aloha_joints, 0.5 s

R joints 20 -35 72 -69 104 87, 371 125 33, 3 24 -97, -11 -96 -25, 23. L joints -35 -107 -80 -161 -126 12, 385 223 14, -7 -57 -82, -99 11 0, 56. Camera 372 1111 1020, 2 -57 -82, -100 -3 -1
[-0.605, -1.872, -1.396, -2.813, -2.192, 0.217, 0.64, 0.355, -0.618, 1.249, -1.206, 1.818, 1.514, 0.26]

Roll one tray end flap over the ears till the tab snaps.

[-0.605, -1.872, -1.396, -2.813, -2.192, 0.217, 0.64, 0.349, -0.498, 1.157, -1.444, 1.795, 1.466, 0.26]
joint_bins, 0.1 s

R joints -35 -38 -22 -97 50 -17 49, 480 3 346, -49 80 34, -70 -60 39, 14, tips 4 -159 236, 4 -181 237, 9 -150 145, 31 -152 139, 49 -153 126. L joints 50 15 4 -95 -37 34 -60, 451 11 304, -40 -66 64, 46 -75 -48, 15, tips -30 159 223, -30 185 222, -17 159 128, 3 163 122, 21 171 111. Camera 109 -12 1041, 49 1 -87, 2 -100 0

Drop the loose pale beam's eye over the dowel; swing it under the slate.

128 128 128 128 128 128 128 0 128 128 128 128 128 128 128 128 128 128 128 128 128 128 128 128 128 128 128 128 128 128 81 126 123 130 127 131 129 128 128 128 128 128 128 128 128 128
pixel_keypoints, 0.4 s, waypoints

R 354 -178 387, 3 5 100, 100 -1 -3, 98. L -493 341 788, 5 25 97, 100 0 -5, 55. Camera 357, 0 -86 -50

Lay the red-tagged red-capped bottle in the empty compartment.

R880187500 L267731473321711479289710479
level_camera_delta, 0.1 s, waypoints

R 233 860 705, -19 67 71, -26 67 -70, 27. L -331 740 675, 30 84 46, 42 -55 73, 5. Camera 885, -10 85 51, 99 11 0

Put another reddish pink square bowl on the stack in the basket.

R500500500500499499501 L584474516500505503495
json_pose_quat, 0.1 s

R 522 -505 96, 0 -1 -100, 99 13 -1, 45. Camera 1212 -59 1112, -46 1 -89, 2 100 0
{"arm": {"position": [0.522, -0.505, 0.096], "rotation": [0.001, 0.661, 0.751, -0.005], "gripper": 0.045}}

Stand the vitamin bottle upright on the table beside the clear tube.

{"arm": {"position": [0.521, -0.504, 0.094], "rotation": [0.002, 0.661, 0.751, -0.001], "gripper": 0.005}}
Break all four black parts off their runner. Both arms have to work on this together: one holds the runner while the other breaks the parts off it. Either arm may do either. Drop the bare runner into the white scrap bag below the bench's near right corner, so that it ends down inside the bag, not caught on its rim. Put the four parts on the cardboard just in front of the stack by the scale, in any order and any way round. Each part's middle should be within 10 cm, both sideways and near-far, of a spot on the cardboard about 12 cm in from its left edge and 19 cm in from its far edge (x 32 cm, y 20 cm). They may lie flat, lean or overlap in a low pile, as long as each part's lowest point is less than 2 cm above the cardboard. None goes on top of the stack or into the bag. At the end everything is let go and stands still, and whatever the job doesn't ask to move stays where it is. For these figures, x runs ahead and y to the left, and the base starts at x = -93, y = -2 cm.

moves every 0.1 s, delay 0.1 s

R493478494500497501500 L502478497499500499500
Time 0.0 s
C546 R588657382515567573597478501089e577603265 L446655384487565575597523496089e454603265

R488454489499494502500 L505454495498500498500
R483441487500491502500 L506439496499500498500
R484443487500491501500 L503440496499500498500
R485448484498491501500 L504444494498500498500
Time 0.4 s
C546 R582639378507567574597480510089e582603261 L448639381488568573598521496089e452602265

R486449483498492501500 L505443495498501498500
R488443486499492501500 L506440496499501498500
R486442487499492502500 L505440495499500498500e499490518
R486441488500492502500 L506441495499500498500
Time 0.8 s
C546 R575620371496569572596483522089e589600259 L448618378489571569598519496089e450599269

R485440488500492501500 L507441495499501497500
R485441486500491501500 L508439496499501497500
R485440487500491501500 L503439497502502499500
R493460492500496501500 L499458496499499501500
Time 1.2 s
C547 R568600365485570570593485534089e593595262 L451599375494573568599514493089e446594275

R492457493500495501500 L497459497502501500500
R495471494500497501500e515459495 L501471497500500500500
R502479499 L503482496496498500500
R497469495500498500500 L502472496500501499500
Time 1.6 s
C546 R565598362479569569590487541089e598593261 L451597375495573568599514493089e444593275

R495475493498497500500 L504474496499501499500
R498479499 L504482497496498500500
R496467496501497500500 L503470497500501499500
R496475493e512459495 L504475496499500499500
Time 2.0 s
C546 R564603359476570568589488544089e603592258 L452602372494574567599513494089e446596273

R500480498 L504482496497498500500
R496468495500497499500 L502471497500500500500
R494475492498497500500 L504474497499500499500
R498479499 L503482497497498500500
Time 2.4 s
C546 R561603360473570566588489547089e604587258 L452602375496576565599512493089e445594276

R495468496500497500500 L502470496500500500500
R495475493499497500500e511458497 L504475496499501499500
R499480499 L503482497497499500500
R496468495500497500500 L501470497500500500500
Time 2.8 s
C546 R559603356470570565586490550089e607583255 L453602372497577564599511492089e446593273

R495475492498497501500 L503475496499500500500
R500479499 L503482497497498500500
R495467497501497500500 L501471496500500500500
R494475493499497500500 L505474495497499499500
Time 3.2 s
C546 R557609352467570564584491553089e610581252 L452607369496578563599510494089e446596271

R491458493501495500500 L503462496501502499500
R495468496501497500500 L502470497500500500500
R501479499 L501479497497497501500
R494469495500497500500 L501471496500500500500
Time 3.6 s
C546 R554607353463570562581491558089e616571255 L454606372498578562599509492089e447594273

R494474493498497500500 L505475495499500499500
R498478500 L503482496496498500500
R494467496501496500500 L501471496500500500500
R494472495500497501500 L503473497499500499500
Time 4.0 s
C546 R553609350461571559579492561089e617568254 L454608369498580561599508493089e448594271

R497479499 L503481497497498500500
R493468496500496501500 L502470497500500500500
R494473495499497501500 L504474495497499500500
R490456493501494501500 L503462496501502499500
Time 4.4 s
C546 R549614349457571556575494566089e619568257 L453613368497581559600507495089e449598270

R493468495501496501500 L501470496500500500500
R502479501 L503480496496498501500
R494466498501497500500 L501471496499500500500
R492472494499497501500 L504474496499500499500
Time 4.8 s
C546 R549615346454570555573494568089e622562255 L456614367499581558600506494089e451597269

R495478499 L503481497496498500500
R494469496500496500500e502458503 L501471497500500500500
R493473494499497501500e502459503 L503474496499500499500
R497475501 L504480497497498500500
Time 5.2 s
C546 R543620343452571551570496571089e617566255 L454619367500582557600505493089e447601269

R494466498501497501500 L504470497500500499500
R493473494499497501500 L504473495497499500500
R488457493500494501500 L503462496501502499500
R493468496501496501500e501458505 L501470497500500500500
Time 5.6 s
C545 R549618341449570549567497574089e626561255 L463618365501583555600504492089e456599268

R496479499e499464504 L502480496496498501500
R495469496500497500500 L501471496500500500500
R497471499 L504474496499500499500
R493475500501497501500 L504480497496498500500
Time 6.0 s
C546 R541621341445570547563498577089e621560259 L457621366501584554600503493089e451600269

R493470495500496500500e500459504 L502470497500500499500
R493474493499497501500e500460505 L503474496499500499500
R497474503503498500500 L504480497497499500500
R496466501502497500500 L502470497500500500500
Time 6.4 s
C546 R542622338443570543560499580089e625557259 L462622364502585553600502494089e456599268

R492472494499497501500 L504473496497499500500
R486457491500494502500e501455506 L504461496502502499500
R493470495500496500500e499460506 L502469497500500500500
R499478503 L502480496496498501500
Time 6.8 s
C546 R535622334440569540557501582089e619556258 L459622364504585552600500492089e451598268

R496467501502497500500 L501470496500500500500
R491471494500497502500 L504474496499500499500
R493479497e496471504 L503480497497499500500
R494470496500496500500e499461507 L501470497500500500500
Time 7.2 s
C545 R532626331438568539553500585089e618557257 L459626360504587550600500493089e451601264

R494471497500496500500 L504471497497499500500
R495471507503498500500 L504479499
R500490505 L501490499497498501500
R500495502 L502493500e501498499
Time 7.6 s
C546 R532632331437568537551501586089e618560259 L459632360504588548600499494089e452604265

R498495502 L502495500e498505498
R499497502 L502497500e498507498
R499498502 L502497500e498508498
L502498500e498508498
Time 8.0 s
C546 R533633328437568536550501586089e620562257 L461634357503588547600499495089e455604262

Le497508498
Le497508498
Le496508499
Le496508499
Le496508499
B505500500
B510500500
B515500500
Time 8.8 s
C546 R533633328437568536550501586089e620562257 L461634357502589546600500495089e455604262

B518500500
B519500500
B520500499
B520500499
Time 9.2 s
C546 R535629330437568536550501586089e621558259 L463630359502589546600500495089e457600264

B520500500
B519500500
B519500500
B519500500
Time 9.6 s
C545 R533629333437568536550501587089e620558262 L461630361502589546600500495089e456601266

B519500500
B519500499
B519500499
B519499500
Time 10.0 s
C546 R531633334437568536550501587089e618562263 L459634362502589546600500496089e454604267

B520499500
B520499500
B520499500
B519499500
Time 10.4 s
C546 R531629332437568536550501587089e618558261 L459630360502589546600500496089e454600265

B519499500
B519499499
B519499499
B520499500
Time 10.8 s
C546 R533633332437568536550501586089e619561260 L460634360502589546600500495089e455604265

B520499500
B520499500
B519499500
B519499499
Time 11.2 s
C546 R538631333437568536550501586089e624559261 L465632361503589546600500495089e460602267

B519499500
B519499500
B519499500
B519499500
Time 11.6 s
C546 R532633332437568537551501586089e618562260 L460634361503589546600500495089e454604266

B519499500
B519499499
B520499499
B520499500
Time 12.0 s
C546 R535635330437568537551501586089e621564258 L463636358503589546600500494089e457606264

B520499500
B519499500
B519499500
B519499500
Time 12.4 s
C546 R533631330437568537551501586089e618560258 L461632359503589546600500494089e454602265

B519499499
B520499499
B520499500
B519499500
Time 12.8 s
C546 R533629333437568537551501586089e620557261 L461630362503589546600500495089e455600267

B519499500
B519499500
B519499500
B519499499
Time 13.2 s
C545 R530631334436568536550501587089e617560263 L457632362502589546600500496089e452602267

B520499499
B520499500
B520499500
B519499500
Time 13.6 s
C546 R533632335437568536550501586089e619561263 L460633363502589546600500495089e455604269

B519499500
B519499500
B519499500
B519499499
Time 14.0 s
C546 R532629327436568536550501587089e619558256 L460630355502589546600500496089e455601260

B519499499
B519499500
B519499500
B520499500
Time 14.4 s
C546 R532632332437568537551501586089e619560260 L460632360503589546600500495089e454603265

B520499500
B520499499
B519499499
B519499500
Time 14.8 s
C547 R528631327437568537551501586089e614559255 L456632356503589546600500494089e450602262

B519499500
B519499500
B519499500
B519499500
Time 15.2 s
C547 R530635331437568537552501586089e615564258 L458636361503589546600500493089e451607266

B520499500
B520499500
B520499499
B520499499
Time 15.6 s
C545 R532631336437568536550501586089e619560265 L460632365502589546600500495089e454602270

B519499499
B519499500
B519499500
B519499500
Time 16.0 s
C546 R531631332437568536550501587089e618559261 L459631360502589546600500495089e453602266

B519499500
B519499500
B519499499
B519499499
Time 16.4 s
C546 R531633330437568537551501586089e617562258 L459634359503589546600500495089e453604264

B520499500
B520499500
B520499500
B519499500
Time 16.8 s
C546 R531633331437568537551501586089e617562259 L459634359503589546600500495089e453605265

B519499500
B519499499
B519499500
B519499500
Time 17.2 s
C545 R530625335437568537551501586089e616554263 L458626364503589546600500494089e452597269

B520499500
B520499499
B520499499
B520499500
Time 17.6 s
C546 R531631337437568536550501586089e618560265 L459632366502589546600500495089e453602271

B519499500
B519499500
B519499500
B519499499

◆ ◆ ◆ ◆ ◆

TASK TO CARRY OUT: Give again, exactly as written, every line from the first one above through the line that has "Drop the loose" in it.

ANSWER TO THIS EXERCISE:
aloha_joints, 0.5 s

R joints 20 -35 72 -69 104 87, 371 125 33, 3 24 -97, -11 -96 -25, 23. L joints -35 -107 -80 -161 -126 12, 385 223 14, -7 -57 -82, -99 11 0, 56. Camera 372 1111 1020, 2 -57 -82, -100 -3 -1
[-0.605, -1.872, -1.396, -2.813, -2.192, 0.217, 0.64, 0.355, -0.618, 1.249, -1.206, 1.818, 1.514, 0.26]

Roll one tray end flap over the ears till the tab snaps.

[-0.605, -1.872, -1.396, -2.813, -2.192, 0.217, 0.64, 0.349, -0.498, 1.157, -1.444, 1.795, 1.466, 0.26]
joint_bins, 0.1 s

R joints -35 -38 -22 -97 50 -17 49, 480 3 346, -49 80 34, -70 -60 39, 14, tips 4 -159 236, 4 -181 237, 9 -150 145, 31 -152 139, 49 -153 126. L joints 50 15 4 -95 -37 34 -60, 451 11 304, -40 -66 64, 46 -75 -48, 15, tips -30 159 223, -30 185 222, -17 159 128, 3 163 122, 21 171 111. Camera 109 -12 1041, 49 1 -87, 2 -100 0

Drop the loose pale beam's eye over the dowel; swing it under the slate.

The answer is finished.